Extremely poor performance crunching random numbers under PIV-FC5

BankHacker bankhacker at gmail.com
Thu May 18 16:59:07 UTC 2006


> Ahaha, so if I understand you the strace output is huge for the dynamic
> one and smaller for the static one?

Yes, but it is no huge, just a little bit bigger. Only several lines
greater, those I wrote in the previous message.


> Can you post an example of one of the "10 million" syscalls that is
> present in the strace output for the dynamic case (if I understood you
> correctly)?

There is no trace for individual syscalls (supposing rand() function
is really a syscall ...) in the trace output.


> There are some magic things down
>
> /proc/sys/kernel/
>
> that you might want to meddle with to see if they affect the situation.  Eg
>
> echo "0" >/proc/sys/kernel/randomize_va_space
> echo "0" >/proc/sys/kernel/exec-shield

The original values for these files were "1". I set them to "0" as you
told me. These are the results:

	# ./dynamic-test-cpu-2
	... 10 M de rand() en 44.840 sec (example.: 93862647) ...

	# echo "0" >/proc/sys/kernel/randomize_va_space
	# ./dynamic-test-cpu-2
	... 10 M de rand() en 44.800 sec (example.: 1936430894) ...
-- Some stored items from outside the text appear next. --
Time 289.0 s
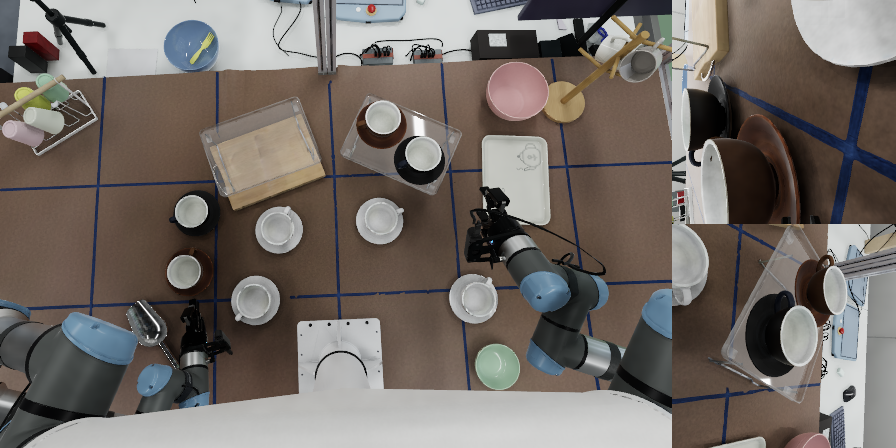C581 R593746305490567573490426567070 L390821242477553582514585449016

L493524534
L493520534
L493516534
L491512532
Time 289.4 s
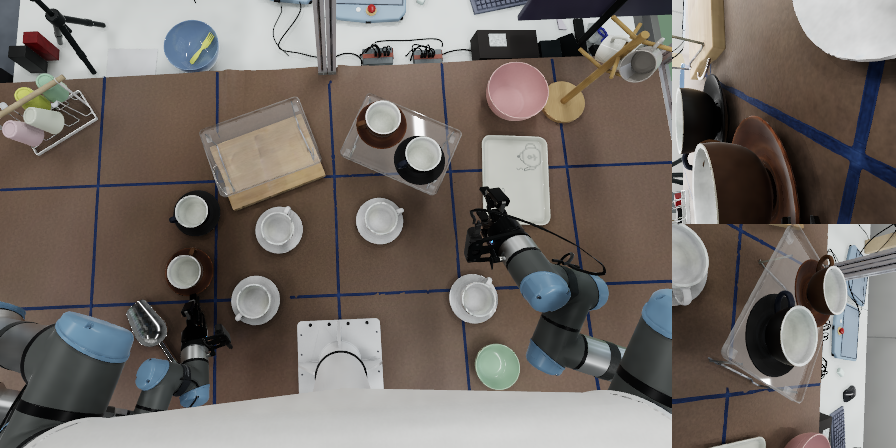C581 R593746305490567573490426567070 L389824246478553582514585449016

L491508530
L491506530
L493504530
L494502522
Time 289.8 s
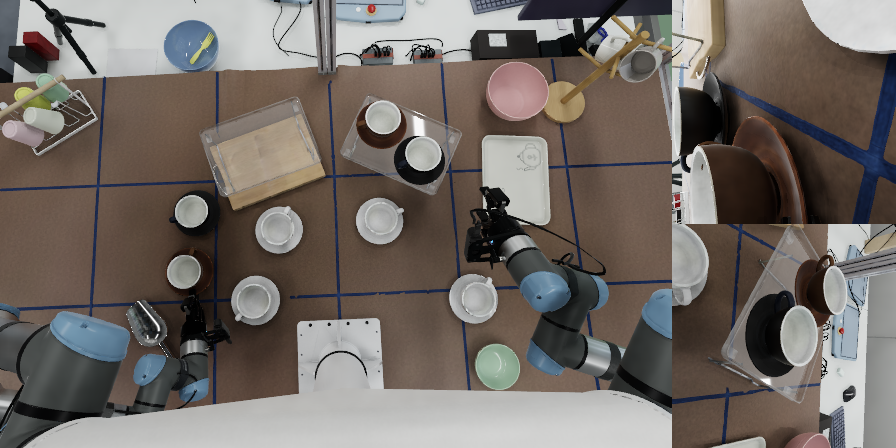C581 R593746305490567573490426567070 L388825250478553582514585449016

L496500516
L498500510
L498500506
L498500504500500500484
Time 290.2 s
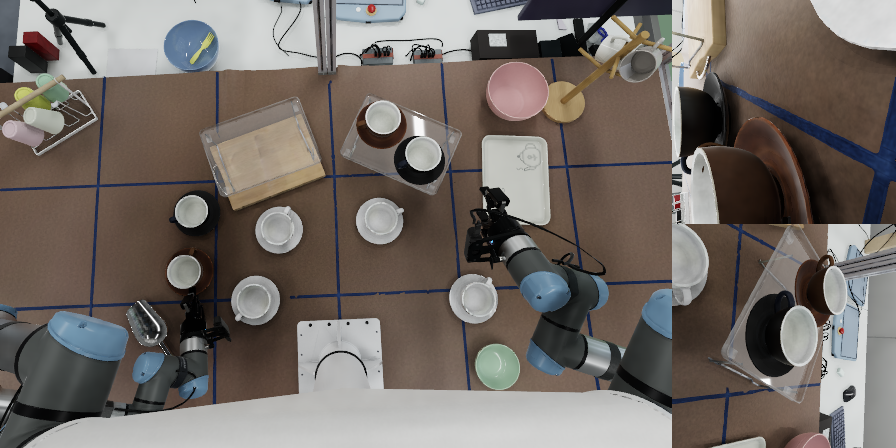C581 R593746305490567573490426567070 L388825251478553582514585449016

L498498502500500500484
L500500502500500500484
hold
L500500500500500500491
	# echo "0" >/proc/sys/kernel/exec-shield
	# ./dynamic-test-cpu-2
	... 10 M de rand() en 44.800 sec (example.: 677622031) ...
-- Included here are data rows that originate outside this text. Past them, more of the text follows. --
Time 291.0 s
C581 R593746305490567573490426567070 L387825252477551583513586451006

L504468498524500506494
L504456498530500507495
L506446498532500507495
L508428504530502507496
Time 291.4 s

I am afraid the problem is still present.



> Another idea, perhaps to to give a static libm and keep the dynamic libc
> stuff  eg
>
> gcc blah.c /usr/lib/libm.a
>
> not sure if that will work but worth a try.  Then the ldd for the
> resulting binary should no longer reference libm.


Ok. I compile it with libm this way:
	gcc test-cpu-2.c -o libm-test-cpu-2 /usr/lib/libm.a -lm -O3

Obtaining:
	# file ./libm-test-cpu-2
	./libm-test-cpu-2: ELF 32-bit LSB executable, Intel 80386, version 1
(SYSV), for GNU/Linux 2.6.9, dynamically linked (uses shared libs),
for GNU/Linux 2.6.9, not stripped

These are the results:
	# ./libm-test-cpu-2
	Reservado 0.1 Gb de memoria en 0.000 segundos
	Escritura sobre 0.1 Gb de memoria en 0.230 segundos
	10 M de rand() en 44.800 sec (example.: 3392997)
	10 M de sqrt(i) en 0.180 sec (example.: 3162)
	10 M de log(i) en 0.920 sec (example.: 16)
	10 M de log10(i) en 0.950 sec (example.: 6)
	...

So identical results in rand() but worst results in other mathematical
functions.

Doing top meanwhile Fedora is executing
(static/dynamic/libm)_test-cpu-2 gives always a load of 1.05 more or
less. So the CPU is working at full throttle in every case.